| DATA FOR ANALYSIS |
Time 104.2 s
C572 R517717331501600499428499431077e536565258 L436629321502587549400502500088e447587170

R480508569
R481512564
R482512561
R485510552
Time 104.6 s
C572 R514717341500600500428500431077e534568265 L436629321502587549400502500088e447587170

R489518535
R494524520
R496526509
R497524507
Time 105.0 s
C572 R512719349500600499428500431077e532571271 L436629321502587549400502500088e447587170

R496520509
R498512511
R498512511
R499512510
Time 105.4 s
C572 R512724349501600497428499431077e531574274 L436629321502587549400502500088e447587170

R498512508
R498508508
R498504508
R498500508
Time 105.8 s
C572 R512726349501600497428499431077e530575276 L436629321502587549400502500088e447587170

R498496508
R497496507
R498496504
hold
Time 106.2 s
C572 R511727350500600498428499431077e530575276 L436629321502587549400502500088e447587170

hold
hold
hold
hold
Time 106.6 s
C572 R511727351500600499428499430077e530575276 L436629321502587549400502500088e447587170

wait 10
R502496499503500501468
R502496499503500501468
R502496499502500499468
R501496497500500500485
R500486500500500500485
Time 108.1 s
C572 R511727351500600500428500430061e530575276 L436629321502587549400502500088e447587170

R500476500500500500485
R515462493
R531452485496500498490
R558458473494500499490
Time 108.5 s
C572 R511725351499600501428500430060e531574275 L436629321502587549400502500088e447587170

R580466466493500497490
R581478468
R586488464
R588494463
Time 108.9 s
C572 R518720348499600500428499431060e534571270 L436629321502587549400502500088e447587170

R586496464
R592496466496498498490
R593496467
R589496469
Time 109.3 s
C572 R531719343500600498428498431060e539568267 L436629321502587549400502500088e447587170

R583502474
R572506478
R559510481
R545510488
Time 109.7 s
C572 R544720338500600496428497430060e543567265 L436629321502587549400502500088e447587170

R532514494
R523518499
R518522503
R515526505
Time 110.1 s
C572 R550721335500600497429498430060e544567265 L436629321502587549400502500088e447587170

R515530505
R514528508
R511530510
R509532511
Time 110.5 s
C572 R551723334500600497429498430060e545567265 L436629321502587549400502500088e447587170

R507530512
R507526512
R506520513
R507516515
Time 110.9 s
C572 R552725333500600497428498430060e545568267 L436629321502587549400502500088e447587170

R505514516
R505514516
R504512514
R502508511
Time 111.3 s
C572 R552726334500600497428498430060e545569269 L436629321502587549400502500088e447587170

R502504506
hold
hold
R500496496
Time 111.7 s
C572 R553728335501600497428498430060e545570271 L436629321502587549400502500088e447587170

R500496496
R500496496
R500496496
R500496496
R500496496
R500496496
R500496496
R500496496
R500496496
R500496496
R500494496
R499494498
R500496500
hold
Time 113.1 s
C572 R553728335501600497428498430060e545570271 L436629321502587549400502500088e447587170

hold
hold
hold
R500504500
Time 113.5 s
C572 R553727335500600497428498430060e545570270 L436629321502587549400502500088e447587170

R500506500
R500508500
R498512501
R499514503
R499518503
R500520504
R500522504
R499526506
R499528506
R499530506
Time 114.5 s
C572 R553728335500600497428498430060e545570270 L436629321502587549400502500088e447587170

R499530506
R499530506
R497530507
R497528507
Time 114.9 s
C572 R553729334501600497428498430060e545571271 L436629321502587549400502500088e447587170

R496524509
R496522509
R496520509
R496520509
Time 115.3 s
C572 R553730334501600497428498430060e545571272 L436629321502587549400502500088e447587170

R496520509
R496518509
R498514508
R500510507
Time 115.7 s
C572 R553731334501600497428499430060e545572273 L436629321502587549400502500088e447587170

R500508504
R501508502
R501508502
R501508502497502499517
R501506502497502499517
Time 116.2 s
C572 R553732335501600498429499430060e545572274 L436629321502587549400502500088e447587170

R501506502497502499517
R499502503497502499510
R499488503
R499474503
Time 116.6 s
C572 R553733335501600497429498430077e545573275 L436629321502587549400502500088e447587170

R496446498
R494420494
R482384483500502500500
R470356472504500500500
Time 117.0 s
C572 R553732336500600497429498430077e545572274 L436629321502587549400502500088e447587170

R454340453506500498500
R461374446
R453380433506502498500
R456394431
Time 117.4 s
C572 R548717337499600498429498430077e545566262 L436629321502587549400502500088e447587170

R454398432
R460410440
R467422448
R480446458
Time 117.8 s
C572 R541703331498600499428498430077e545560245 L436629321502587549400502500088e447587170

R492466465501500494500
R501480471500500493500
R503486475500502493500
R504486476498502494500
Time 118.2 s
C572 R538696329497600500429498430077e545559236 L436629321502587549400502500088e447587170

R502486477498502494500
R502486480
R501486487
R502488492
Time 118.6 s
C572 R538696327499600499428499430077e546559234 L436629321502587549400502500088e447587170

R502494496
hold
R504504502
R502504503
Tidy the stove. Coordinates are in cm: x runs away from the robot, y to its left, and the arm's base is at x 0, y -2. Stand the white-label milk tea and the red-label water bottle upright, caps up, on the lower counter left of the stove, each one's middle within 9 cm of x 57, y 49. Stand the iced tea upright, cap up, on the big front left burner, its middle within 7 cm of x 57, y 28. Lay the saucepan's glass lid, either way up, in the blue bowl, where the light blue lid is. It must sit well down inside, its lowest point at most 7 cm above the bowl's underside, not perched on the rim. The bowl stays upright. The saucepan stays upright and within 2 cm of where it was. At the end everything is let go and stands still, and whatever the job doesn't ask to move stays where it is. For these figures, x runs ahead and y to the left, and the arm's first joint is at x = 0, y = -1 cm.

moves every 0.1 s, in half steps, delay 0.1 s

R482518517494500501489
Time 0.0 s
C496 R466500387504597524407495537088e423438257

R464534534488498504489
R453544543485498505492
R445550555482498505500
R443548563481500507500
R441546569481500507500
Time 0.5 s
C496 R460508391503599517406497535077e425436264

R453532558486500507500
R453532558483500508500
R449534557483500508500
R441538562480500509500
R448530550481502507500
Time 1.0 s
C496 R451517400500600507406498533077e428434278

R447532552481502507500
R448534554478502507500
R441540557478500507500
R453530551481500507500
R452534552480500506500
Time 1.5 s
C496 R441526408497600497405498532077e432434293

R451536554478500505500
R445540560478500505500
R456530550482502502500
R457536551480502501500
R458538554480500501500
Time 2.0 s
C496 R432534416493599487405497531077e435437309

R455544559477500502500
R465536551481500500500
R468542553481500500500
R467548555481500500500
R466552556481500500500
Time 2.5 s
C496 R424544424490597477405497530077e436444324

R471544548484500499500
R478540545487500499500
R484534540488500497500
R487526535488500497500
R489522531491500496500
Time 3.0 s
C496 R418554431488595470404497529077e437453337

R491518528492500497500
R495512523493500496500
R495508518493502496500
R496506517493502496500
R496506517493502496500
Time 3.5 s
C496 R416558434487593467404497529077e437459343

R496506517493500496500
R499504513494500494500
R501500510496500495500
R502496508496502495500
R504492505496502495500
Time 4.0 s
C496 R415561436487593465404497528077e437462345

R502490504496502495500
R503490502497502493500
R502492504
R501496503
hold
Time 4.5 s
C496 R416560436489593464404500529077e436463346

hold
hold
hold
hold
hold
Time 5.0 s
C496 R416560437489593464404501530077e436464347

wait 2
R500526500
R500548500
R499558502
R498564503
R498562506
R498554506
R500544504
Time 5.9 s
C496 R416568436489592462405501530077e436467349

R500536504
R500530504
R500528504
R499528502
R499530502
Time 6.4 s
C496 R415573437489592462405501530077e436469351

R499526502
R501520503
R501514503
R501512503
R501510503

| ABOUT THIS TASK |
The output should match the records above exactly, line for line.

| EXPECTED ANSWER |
Time 104.2 s
C572 R517717331501600499428499431077e536565258 L436629321502587549400502500088e447587170

R480508569
R481512564
R482512561
R485510552
Time 104.6 s
C572 R514717341500600500428500431077e534568265 L436629321502587549400502500088e447587170

R489518535
R494524520
R496526509
R497524507
Time 105.0 s
C572 R512719349500600499428500431077e532571271 L436629321502587549400502500088e447587170

R496520509
R498512511
R498512511
R499512510
Time 105.4 s
C572 R512724349501600497428499431077e531574274 L436629321502587549400502500088e447587170

R498512508
R498508508
R498504508
R498500508
Time 105.8 s
C572 R512726349501600497428499431077e530575276 L436629321502587549400502500088e447587170

R498496508
R497496507
R498496504
hold
Time 106.2 s
C572 R511727350500600498428499431077e530575276 L436629321502587549400502500088e447587170

hold
hold
hold
hold
Time 106.6 s
C572 R511727351500600499428499430077e530575276 L436629321502587549400502500088e447587170

wait 10
R502496499503500501468
R502496499503500501468
R502496499502500499468
R501496497500500500485
R500486500500500500485
Time 108.1 s
C572 R511727351500600500428500430061e530575276 L436629321502587549400502500088e447587170

R500476500500500500485
R515462493
R531452485496500498490
R558458473494500499490
Time 108.5 s
C572 R511725351499600501428500430060e531574275 L436629321502587549400502500088e447587170

R580466466493500497490
R581478468
R586488464
R588494463
Time 108.9 s
C572 R518720348499600500428499431060e534571270 L436629321502587549400502500088e447587170

R586496464
R592496466496498498490
R593496467
R589496469
Time 109.3 s
C572 R531719343500600498428498431060e539568267 L436629321502587549400502500088e447587170

R583502474
R572506478
R559510481
R545510488
Time 109.7 s
C572 R544720338500600496428497430060e543567265 L436629321502587549400502500088e447587170

R532514494
R523518499
R518522503
R515526505
Time 110.1 s
C572 R550721335500600497429498430060e544567265 L436629321502587549400502500088e447587170

R515530505
R514528508
R511530510
R509532511
Time 110.5 s
C572 R551723334500600497429498430060e545567265 L436629321502587549400502500088e447587170

R507530512
R507526512
R506520513
R507516515
Time 110.9 s
C572 R552725333500600497428498430060e545568267 L436629321502587549400502500088e447587170

R505514516
R505514516
R504512514
R502508511
Time 111.3 s
C572 R552726334500600497428498430060e545569269 L436629321502587549400502500088e447587170

R502504506
hold
hold
R500496496
Time 111.7 s
C572 R553728335501600497428498430060e545570271 L436629321502587549400502500088e447587170

R500496496
R500496496
R500496496
R500496496
R500496496
R500496496
R500496496
R500496496
R500496496
R500496496
R500494496
R499494498
R500496500
hold
Time 113.1 s
C572 R553728335501600497428498430060e545570271 L436629321502587549400502500088e447587170

hold
hold
hold
R500504500
Time 113.5 s
C572 R553727335500600497428498430060e545570270 L436629321502587549400502500088e447587170

R500506500
R500508500
R498512501
R499514503
R499518503
R500520504
R500522504
R499526506
R499528506
R499530506
Time 114.5 s
C572 R553728335500600497428498430060e545570270 L436629321502587549400502500088e447587170

R499530506
R499530506
R497530507
R497528507
Time 114.9 s
C572 R553729334501600497428498430060e545571271 L436629321502587549400502500088e447587170

R496524509
R496522509
R496520509
R496520509
Time 115.3 s
C572 R553730334501600497428498430060e545571272 L436629321502587549400502500088e447587170

R496520509
R496518509
R498514508
R500510507
Time 115.7 s
C572 R553731334501600497428499430060e545572273 L436629321502587549400502500088e447587170

R500508504
R501508502
R501508502
R501508502497502499517
R501506502497502499517
Time 116.2 s
C572 R553732335501600498429499430060e545572274 L436629321502587549400502500088e447587170

R501506502497502499517
R499502503497502499510
R499488503
R499474503
Time 116.6 s
C572 R553733335501600497429498430077e545573275 L436629321502587549400502500088e447587170

R496446498
R494420494
R482384483500502500500
R470356472504500500500
Time 117.0 s
C572 R553732336500600497429498430077e545572274 L436629321502587549400502500088e447587170

R454340453506500498500
R461374446
R453380433506502498500
R456394431
Time 117.4 s
C572 R548717337499600498429498430077e545566262 L436629321502587549400502500088e447587170

R454398432
R460410440
R467422448
R480446458
Time 117.8 s
C572 R541703331498600499428498430077e545560245 L436629321502587549400502500088e447587170

R492466465501500494500
R501480471500500493500
R503486475500502493500
R504486476498502494500
Time 118.2 s
C572 R538696329497600500429498430077e545559236 L436629321502587549400502500088e447587170

R502486477498502494500
R502486480
R501486487
R502488492
Time 118.6 s
C572 R538696327499600499428499430077e546559234 L436629321502587549400502500088e447587170

R502494496
hold
R504504502
R502504503
Tidy the stove. Coordinates are in cm: x runs away from the robot, y to its left, and the arm's base is at x 0, y -2. Stand the white-label milk tea and the red-label water bottle upright, caps up, on the lower counter left of the stove, each one's middle within 9 cm of x 57, y 49. Stand the iced tea upright, cap up, on the big front left burner, its middle within 7 cm of x 57, y 28. Lay the saucepan's glass lid, either way up, in the blue bowl, where the light blue lid is. It must sit well down inside, its lowest point at most 7 cm above the bowl's underside, not perched on the rim. The bowl stays upright. The saucepan stays upright and within 2 cm of where it was. At the end everything is let go and stands still, and whatever the job doesn't ask to move stays where it is. For these figures, x runs ahead and y to the left, and the arm's first joint is at x = 0, y = -1 cm.

moves every 0.1 s, in half steps, delay 0.1 s

R482518517494500501489
Time 0.0 s
C496 R466500387504597524407495537088e423438257

R464534534488498504489
R453544543485498505492
R445550555482498505500
R443548563481500507500
R441546569481500507500
Time 0.5 s
C496 R460508391503599517406497535077e425436264

R453532558486500507500
R453532558483500508500
R449534557483500508500
R441538562480500509500
R448530550481502507500
Time 1.0 s
C496 R451517400500600507406498533077e428434278

R447532552481502507500
R448534554478502507500
R441540557478500507500
R453530551481500507500
R452534552480500506500
Time 1.5 s
C496 R441526408497600497405498532077e432434293

R451536554478500505500
R445540560478500505500
R456530550482502502500
R457536551480502501500
R458538554480500501500
Time 2.0 s
C496 R432534416493599487405497531077e435437309

R455544559477500502500
R465536551481500500500
R468542553481500500500
R467548555481500500500
R466552556481500500500
Time 2.5 s
C496 R424544424490597477405497530077e436444324

R471544548484500499500
R478540545487500499500
R484534540488500497500
R487526535488500497500
R489522531491500496500
Time 3.0 s
C496 R418554431488595470404497529077e437453337

R491518528492500497500
R495512523493500496500
R495508518493502496500
R496506517493502496500
R496506517493502496500
Time 3.5 s
C496 R416558434487593467404497529077e437459343

R496506517493500496500
R499504513494500494500
R501500510496500495500
R502496508496502495500
R504492505496502495500
Time 4.0 s
C496 R415561436487593465404497528077e437462345

R502490504496502495500
R503490502497502493500
R502492504
R501496503
hold
Time 4.5 s
C496 R416560436489593464404500529077e436463346

hold
hold
hold
hold
hold
Time 5.0 s
C496 R416560437489593464404501530077e436464347

wait 2
R500526500
R500548500
R499558502
R498564503
R498562506
R498554506
R500544504
Time 5.9 s
C496 R416568436489592462405501530077e436467349

R500536504
R500530504
R500528504
R499528502
R499530502
Time 6.4 s
C496 R415573437489592462405501530077e436469351

R499526502
R501520503
R501514503
R501512503
R501510503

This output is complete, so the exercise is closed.